1. An automatic, double acting fluid operated differential pump comprising a body having an inner cavity, a reciprocating piston located in said cavity, said piston having a pair of radially enlarged ends dividing said cavity into an inner first functional pressure space and a pair of second functional pressure spaces straddling said first functional pressure space, valve means operable for alternatively distributing a pressurized fluid medium to said second functional pressure spaces, inlet and outlet means communicating with said valve means for delivering and discharging said pressurized fluid medium to and from said second functional pressure spaces, sealing means located between the inner wall of said body and about said piston, said sealing means dividing said first functional pressure space into a first and second portion in which the ends of said piston are located and inlet and outlet means communicating with each of said first and second portions for delivering and discharging a second fluid medium to and from each of said first and second portions, each end of said piston being provided with two spaced circum-ferential seals defining a groove located between them, a discharge duct extending through said piston from each of said grooves to an outlet port located adjacent the end of the piston opposite to said groove to communicate with the outlet means in the respective first and second portion of the first functional pressure space, and a uni-directional valve located in each duct to permit fluid to flow from said groove only when said piston is selectively caused to move towards the opposite one of the pair of second functional pressure spaces.

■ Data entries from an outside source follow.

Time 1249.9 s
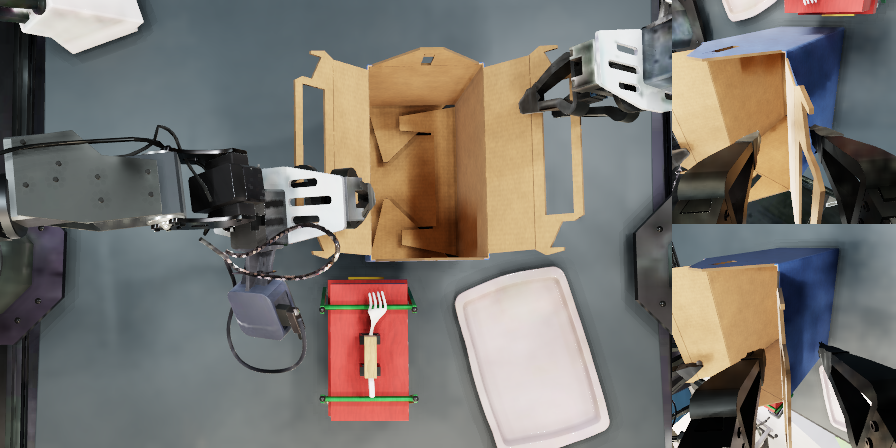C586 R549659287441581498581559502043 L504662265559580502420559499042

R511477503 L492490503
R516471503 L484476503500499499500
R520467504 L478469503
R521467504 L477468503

2. A pump as defined in claim 1, wherein said body includes a hollow member extending from one of its ends and said valve means comprises a slide valve located in the cavity of said hollow member and includes a pull rod having one end disposed in a cavity in the piston, said cavity in said piston having a pair of opposed ends selectively engaging said pull rod on movement of said piston, said slide cooperating with a plurality of ducts forming a distribution system for said second functional pressure spaces.

3. A pump as defined in claim 2 including spring means arranged at each end of said cavity in said piston interposed between said pull rod and the ends of said cavity.